For few months, yes; but I have given it out.
How does coming home every day to a wedding gown you’ll never wear feel?
(Laughs) it wasn’t funny at all. Looking at it; I do shed tears. I cried for some nights, but I am happy now.
You mean you gave out the gown because it was hurting you, not out of goodwill?
Not really that because few weeks after the breakup, I left the environment where the wedding gown and all other stuffs were. At that point, I stopped thinking about them because I stopped seeing them.
I decided to get a life. I gave out the wedding gown because it is of no use to me again and if I see my man now, I believe the taste will be different, so why keep what I won’t use.
You walked away to find your life, have you done that?
I am supper super happy. The kind of happiness I’ve not experienced in a while. I might be single, but I’m happy.
I’m living my life to the fullest. I’m not there yet, but I’m living the life I never had in 2015.
A walk back to 2015, would have rejected the ring publicly with what you know now?
I would have politely turned him down to avoid hurting him and also make the people there feel bad. Definitely I would surely turn it down.
Would E-Sure of today, fit into the kind of man you want now assuming you have never known him?
No way. He is a nice guy but he can never fit into the kind of man I want. With what I know now, in 2015 he was just a nice guy who is not my type.
Would you accept the same ring from someone as close to you as E-Sure was back then?
Yes, as long as it is not him.
Would you consider him for a send chance?
No way! He was just my past experience. He was a nice guy, he thought me a lot of the things I know now, but accepting him again, hell no.
What Kind of man are you looking out for now?
Let me keep it to myself. I know the kind of man, but I don’t want to throw my spec out there.
Who is presently rocking your world?
I am so super super single. A lady shouldn’t search, but I’m ready to mingle.
Beginning and creation of Sure Records
I brought the name Sure Records and the whole idea came from my younger brother, but because E-Sure sponsored it and he was already known in Imo State, people now think it was just all his idea.
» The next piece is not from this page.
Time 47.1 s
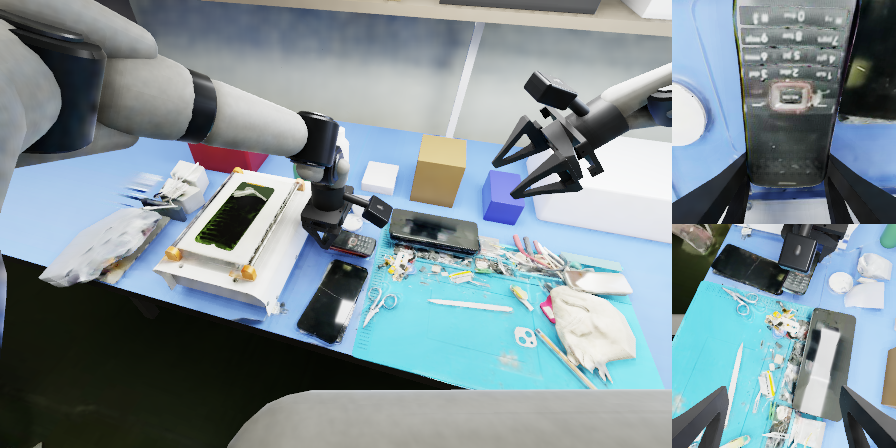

Where is Sure Records now and is it where you envisaged it?
I don’t know where it is now because since I stepped out, I have never cared about anything happening there. If it is there, I don’t know; maybe he started running it with his own vision which is surely different from what I had.
Are you saying is not big because it wasn’t run with your ideas?
I don’t know. I never said it is not big. Is it not big? I don’t know or maybe I have lost count.
Do you wish you were running Sure Records with E-Sure like Luscious Lion and Cookie of Empire?
Can you just kill me already? Regret what? Ogbeni I’m not regretting anything.